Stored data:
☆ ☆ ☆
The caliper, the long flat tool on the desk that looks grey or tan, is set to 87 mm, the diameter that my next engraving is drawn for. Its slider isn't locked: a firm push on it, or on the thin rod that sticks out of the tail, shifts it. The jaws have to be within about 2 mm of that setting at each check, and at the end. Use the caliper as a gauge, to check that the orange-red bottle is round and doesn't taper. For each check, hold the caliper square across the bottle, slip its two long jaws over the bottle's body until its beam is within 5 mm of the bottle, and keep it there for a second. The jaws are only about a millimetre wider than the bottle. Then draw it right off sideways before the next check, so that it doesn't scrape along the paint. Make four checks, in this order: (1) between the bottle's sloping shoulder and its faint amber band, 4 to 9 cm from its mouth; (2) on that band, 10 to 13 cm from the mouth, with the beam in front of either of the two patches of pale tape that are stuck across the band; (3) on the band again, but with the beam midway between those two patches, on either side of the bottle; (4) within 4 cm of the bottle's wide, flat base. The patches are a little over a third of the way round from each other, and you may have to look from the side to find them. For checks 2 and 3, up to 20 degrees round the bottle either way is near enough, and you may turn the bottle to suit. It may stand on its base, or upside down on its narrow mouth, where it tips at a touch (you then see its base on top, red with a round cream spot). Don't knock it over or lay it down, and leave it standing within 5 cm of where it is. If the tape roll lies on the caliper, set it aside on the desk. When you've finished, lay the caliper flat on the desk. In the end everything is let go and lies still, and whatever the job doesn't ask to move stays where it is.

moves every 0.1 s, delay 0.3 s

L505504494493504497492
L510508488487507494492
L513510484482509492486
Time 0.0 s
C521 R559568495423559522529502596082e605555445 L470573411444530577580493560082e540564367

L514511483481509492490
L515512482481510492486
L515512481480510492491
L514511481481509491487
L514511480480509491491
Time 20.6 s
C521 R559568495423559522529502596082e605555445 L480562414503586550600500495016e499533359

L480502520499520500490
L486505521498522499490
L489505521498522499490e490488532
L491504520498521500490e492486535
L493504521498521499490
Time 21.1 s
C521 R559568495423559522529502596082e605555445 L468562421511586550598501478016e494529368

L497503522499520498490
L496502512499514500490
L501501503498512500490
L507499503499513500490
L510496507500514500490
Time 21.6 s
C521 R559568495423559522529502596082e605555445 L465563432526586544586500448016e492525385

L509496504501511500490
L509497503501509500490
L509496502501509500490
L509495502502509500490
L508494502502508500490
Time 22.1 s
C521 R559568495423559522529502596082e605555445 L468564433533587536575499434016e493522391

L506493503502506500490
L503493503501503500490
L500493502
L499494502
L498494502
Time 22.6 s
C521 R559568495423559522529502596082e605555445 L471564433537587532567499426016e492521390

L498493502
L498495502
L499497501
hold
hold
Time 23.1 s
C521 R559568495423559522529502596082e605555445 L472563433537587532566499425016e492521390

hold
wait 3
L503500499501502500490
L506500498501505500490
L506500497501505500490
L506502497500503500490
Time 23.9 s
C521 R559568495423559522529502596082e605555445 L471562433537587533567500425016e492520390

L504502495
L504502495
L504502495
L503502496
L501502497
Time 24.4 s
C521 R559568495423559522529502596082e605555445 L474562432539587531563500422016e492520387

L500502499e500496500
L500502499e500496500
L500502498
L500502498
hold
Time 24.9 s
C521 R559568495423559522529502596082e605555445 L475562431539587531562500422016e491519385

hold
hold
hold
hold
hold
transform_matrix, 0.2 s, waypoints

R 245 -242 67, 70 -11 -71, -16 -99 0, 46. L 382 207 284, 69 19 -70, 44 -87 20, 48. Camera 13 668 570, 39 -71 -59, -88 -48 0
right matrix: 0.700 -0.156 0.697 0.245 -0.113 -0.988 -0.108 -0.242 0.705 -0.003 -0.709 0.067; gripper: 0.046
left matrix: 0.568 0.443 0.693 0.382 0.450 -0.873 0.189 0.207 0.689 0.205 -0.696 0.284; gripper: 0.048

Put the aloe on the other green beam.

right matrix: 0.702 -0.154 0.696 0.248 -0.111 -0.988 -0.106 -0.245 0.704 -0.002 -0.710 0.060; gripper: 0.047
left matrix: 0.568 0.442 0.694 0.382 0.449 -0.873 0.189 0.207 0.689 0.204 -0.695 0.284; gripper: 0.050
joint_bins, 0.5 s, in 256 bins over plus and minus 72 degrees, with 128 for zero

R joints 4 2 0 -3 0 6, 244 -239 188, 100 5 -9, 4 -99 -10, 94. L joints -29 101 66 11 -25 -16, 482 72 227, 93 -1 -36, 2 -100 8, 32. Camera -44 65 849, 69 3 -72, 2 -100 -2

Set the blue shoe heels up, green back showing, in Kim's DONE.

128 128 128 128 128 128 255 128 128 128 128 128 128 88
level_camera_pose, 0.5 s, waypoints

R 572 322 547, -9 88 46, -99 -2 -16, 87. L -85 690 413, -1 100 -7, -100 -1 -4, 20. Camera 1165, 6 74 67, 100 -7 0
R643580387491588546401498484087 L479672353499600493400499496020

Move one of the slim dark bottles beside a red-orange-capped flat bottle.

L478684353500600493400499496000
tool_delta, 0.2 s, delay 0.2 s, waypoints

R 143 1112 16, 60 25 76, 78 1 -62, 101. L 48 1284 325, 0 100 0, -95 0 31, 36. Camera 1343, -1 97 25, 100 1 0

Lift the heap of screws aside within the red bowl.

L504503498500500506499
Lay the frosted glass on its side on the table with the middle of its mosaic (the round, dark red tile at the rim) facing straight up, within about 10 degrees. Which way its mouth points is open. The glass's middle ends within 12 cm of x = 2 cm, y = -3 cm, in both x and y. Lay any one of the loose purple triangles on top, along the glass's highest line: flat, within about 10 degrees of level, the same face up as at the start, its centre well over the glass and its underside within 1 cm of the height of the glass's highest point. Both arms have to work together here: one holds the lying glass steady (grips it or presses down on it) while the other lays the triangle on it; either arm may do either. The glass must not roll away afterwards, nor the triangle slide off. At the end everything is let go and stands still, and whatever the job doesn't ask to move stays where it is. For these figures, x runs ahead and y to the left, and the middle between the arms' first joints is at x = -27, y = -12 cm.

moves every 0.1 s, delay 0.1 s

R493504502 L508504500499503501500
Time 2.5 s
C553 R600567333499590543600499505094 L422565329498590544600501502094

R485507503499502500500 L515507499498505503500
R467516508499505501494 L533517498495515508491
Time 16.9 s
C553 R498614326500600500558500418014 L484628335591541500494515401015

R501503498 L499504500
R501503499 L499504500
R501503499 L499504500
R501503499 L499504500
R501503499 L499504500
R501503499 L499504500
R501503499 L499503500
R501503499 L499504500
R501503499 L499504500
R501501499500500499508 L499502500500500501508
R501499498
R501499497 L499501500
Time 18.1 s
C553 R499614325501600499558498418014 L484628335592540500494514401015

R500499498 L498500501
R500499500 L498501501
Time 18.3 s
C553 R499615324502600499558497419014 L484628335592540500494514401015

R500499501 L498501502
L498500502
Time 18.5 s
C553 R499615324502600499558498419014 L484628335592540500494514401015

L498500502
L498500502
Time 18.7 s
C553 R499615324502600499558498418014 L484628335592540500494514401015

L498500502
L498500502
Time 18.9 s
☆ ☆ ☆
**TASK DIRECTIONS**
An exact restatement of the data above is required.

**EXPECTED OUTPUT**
The caliper, the long flat tool on the desk that looks grey or tan, is set to 87 mm, the diameter that my next engraving is drawn for. Its slider isn't locked: a firm push on it, or on the thin rod that sticks out of the tail, shifts it. The jaws have to be within about 2 mm of that setting at each check, and at the end. Use the caliper as a gauge, to check that the orange-red bottle is round and doesn't taper. For each check, hold the caliper square across the bottle, slip its two long jaws over the bottle's body until its beam is within 5 mm of the bottle, and keep it there for a second. The jaws are only about a millimetre wider than the bottle. Then draw it right off sideways before the next check, so that it doesn't scrape along the paint. Make four checks, in this order: (1) between the bottle's sloping shoulder and its faint amber band, 4 to 9 cm from its mouth; (2) on that band, 10 to 13 cm from the mouth, with the beam in front of either of the two patches of pale tape that are stuck across the band; (3) on the band again, but with the beam midway between those two patches, on either side of the bottle; (4) within 4 cm of the bottle's wide, flat base. The patches are a little over a third of the way round from each other, and you may have to look from the side to find them. For checks 2 and 3, up to 20 degrees round the bottle either way is near enough, and you may turn the bottle to suit. It may stand on its base, or upside down on its narrow mouth, where it tips at a touch (you then see its base on top, red with a round cream spot). Don't knock it over or lay it down, and leave it standing within 5 cm of where it is. If the tape roll lies on the caliper, set it aside on the desk. When you've finished, lay the caliper flat on the desk. In the end everything is let go and lies still, and whatever the job doesn't ask to move stays where it is.

moves every 0.1 s, delay 0.3 s

L505504494493504497492
L510508488487507494492
L513510484482509492486
Time 0.0 s
C521 R559568495423559522529502596082e605555445 L470573411444530577580493560082e540564367

L514511483481509492490
L515512482481510492486
L515512481480510492491
L514511481481509491487
L514511480480509491491
Time 20.6 s
C521 R559568495423559522529502596082e605555445 L480562414503586550600500495016e499533359

L480502520499520500490
L486505521498522499490
L489505521498522499490e490488532
L491504520498521500490e492486535
L493504521498521499490
Time 21.1 s
C521 R559568495423559522529502596082e605555445 L468562421511586550598501478016e494529368

L497503522499520498490
L496502512499514500490
L501501503498512500490
L507499503499513500490
L510496507500514500490
Time 21.6 s
C521 R559568495423559522529502596082e605555445 L465563432526586544586500448016e492525385

L509496504501511500490
L509497503501509500490
L509496502501509500490
L509495502502509500490
L508494502502508500490
Time 22.1 s
C521 R559568495423559522529502596082e605555445 L468564433533587536575499434016e493522391

L506493503502506500490
L503493503501503500490
L500493502
L499494502
L498494502
Time 22.6 s
C521 R559568495423559522529502596082e605555445 L471564433537587532567499426016e492521390

L498493502
L498495502
L499497501
hold
hold
Time 23.1 s
C521 R559568495423559522529502596082e605555445 L472563433537587532566499425016e492521390

hold
wait 3
L503500499501502500490
L506500498501505500490
L506500497501505500490
L506502497500503500490
Time 23.9 s
C521 R559568495423559522529502596082e605555445 L471562433537587533567500425016e492520390

L504502495
L504502495
L504502495
L503502496
L501502497
Time 24.4 s
C521 R559568495423559522529502596082e605555445 L474562432539587531563500422016e492520387

L500502499e500496500
L500502499e500496500
L500502498
L500502498
hold
Time 24.9 s
C521 R559568495423559522529502596082e605555445 L475562431539587531562500422016e491519385

hold
hold
hold
hold
hold
transform_matrix, 0.2 s, waypoints

R 245 -242 67, 70 -11 -71, -16 -99 0, 46. L 382 207 284, 69 19 -70, 44 -87 20, 48. Camera 13 668 570, 39 -71 -59, -88 -48 0
right matrix: 0.700 -0.156 0.697 0.245 -0.113 -0.988 -0.108 -0.242 0.705 -0.003 -0.709 0.067; gripper: 0.046
left matrix: 0.568 0.443 0.693 0.382 0.450 -0.873 0.189 0.207 0.689 0.205 -0.696 0.284; gripper: 0.048

Put the aloe on the other green beam.

right matrix: 0.702 -0.154 0.696 0.248 -0.111 -0.988 -0.106 -0.245 0.704 -0.002 -0.710 0.060; gripper: 0.047
left matrix: 0.568 0.442 0.694 0.382 0.449 -0.873 0.189 0.207 0.689 0.204 -0.695 0.284; gripper: 0.050
joint_bins, 0.5 s, in 256 bins over plus and minus 72 degrees, with 128 for zero

R joints 4 2 0 -3 0 6, 244 -239 188, 100 5 -9, 4 -99 -10, 94. L joints -29 101 66 11 -25 -16, 482 72 227, 93 -1 -36, 2 -100 8, 32. Camera -44 65 849, 69 3 -72, 2 -100 -2

Set the blue shoe heels up, green back showing, in Kim's DONE.

128 128 128 128 128 128 255 128 128 128 128 128 128 88
level_camera_pose, 0.5 s, waypoints

R 572 322 547, -9 88 46, -99 -2 -16, 87. L -85 690 413, -1 100 -7, -100 -1 -4, 20. Camera 1165, 6 74 67, 100 -7 0
R643580387491588546401498484087 L479672353499600493400499496020

Move one of the slim dark bottles beside a red-orange-capped flat bottle.

L478684353500600493400499496000
tool_delta, 0.2 s, delay 0.2 s, waypoints

R 143 1112 16, 60 25 76, 78 1 -62, 101. L 48 1284 325, 0 100 0, -95 0 31, 36. Camera 1343, -1 97 25, 100 1 0

Lift the heap of screws aside within the red bowl.

L504503498500500506499
Lay the frosted glass on its side on the table with the middle of its mosaic (the round, dark red tile at the rim) facing straight up, within about 10 degrees. Which way its mouth points is open. The glass's middle ends within 12 cm of x = 2 cm, y = -3 cm, in both x and y. Lay any one of the loose purple triangles on top, along the glass's highest line: flat, within about 10 degrees of level, the same face up as at the start, its centre well over the glass and its underside within 1 cm of the height of the glass's highest point. Both arms have to work together here: one holds the lying glass steady (grips it or presses down on it) while the other lays the triangle on it; either arm may do either. The glass must not roll away afterwards, nor the triangle slide off. At the end everything is let go and stands still, and whatever the job doesn't ask to move stays where it is. For these figures, x runs ahead and y to the left, and the middle between the arms' first joints is at x = -27, y = -12 cm.

moves every 0.1 s, delay 0.1 s

R493504502 L508504500499503501500
Time 2.5 s
C553 R600567333499590543600499505094 L422565329498590544600501502094

R485507503499502500500 L515507499498505503500
R467516508499505501494 L533517498495515508491
Time 16.9 s
C553 R498614326500600500558500418014 L484628335591541500494515401015

R501503498 L499504500
R501503499 L499504500
R501503499 L499504500
R501503499 L499504500
R501503499 L499504500
R501503499 L499504500
R501503499 L499503500
R501503499 L499504500
R501503499 L499504500
R501501499500500499508 L499502500500500501508
R501499498
R501499497 L499501500
Time 18.1 s
C553 R499614325501600499558498418014 L484628335592540500494514401015

R500499498 L498500501
R500499500 L498501501
Time 18.3 s
C553 R499615324502600499558497419014 L484628335592540500494514401015

R500499501 L498501502
L498500502
Time 18.5 s
C553 R499615324502600499558498419014 L484628335592540500494514401015

L498500502
L498500502
Time 18.7 s
C553 R499615324502600499558498418014 L484628335592540500494514401015

L498500502
L498500502
Time 18.9 s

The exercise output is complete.